Well Sir Bloggeroony, here we are at date number 2 and I am already suffering from that paralyzing fear that I will run out of things to say. Not that I am ever really in danger of running out of things to say even if there are times when I should stop talking altogether. I think perhaps trudging through this cold stoic city of urban winter has slightly frozen my mind and face making everything I say sound like sofrhwurnbly.
But maybe not.
Maybe I am just hoping that conjuring images of a frozen metropolitan tundra would be a metaphorical way to segue into my new obsession of the week; Wakefulness. I have of late been indulging my occasional flaky side (the one that likes yoga and tempeh…my friend Claire just called me a hippy dipster) by spending some time in contemplation of new agey/spiritually philosophical theory (although If you think about them they are actually quite ancient age concepts but I digress) and the recurring theme is that of wakefulness as in our minds, souls etc.. in layman’s terms; Stop the zombie-itis. I was thinking about wakefulness as I sat through a few pieces of theatre this week of varying styles and varying levels of “irritating me to death” and yet I barely moved. I couldn’t even muster the wherewithal to mime the gesture of hanging myself. It was as if the combination of boredom, winter and too many layers of clothes was lulling me into a semi-catatonic state and I thought am I the “dream audience” or am I dreaming I am in the audience? And if so what did I eat last night that conjured this unfortunate vision?
Maybe I should only watch theatre in the winter purely for the sake of others. The cold seems to act like Valium. I now understand the theory about war and hot countries.
However, maybe I want to be hot and bothered (not in the pornographic sense). Maybe I want to feel things while I am watching a show. Maybe I want to sweat a little. Maybe I want to something interesting to snap me out of the winter blues. Maybe I want more jokes. Maybe you should want that as well.

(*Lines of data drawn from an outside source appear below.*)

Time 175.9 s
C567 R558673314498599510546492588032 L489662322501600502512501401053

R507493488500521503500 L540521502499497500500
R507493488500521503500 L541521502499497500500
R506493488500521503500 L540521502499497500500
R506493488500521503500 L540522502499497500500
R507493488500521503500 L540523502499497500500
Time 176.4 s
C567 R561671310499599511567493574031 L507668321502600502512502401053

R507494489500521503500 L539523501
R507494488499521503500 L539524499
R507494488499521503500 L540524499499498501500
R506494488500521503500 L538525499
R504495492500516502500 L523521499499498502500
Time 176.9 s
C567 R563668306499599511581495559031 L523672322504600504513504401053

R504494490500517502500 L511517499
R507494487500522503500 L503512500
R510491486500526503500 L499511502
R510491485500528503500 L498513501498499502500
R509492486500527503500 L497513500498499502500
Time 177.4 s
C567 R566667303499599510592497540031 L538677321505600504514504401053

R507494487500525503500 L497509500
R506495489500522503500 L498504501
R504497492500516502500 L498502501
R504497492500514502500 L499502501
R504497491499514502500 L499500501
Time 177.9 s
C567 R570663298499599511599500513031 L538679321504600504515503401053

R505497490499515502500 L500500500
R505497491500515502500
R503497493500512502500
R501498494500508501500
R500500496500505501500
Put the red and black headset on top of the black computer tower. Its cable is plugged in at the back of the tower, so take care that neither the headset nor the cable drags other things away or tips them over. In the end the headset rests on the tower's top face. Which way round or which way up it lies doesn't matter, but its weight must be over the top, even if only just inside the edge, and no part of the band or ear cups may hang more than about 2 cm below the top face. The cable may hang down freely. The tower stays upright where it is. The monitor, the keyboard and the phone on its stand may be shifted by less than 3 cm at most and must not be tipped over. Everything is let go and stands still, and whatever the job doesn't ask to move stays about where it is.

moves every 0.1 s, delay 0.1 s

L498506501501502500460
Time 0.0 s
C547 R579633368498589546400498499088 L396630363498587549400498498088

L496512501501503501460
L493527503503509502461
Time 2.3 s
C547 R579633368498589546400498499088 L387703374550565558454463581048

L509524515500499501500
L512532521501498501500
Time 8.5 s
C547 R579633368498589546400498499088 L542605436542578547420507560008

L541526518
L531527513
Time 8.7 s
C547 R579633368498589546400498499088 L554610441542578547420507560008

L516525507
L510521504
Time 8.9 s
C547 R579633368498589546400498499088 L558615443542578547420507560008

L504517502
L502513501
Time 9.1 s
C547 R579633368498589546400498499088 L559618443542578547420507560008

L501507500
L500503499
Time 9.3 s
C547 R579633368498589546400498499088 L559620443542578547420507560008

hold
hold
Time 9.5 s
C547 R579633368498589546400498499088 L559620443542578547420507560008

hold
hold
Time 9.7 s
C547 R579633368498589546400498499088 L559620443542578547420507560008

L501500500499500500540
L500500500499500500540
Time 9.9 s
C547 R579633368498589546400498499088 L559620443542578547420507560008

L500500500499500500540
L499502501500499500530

Maybe we should just throw on some warm coats and take a stroll in the tundra and try our hands at interesting conversation instead of sacrificing ourselves to some unworthy
theatre. Or maybe we should just stay in the beer tent and replace our blood with hot toddies.
Enough of that morose brain fart. Here is a hilarious game I came up with. Type a weird phrase into YouTube and see what pops up. I tried “Theatre is Life”
Sock puppets make everything better.